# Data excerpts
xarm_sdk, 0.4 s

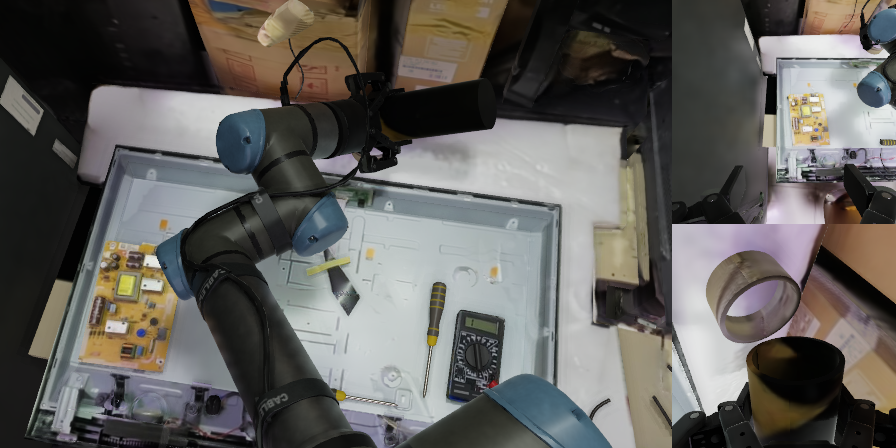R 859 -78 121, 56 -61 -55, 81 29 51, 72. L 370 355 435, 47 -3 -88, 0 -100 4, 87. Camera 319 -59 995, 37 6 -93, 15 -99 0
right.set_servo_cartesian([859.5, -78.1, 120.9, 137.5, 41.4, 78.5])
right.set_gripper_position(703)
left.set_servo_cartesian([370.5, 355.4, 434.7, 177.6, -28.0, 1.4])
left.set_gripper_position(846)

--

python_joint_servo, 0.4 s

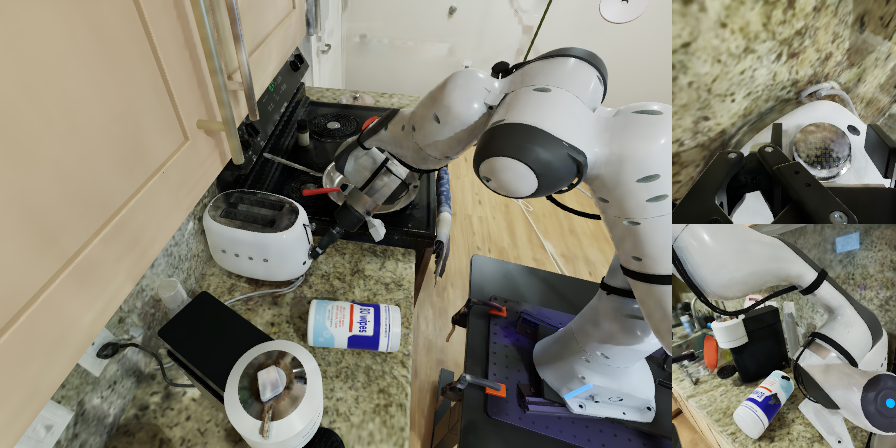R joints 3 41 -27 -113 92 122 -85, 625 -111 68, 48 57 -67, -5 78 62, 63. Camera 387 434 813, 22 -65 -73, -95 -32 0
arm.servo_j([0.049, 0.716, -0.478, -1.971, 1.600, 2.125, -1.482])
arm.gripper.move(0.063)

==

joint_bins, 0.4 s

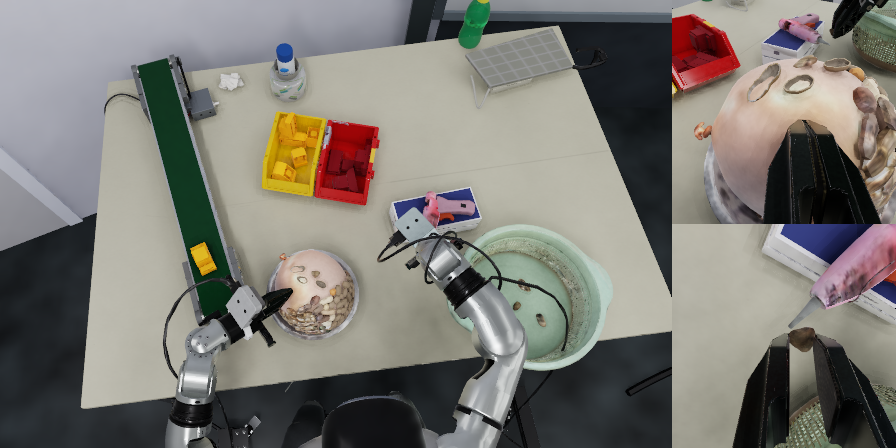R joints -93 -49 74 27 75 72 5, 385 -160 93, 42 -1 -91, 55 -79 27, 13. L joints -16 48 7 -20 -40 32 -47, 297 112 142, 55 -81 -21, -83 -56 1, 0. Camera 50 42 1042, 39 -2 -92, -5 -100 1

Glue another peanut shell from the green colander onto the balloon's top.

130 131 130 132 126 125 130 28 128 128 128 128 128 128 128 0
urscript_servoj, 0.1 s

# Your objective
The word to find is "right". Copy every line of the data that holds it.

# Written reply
right.set_servo_cartesian([859.5, -78.1, 120.9, 137.5, 41.4, 78.5])
right.set_gripper_position(703)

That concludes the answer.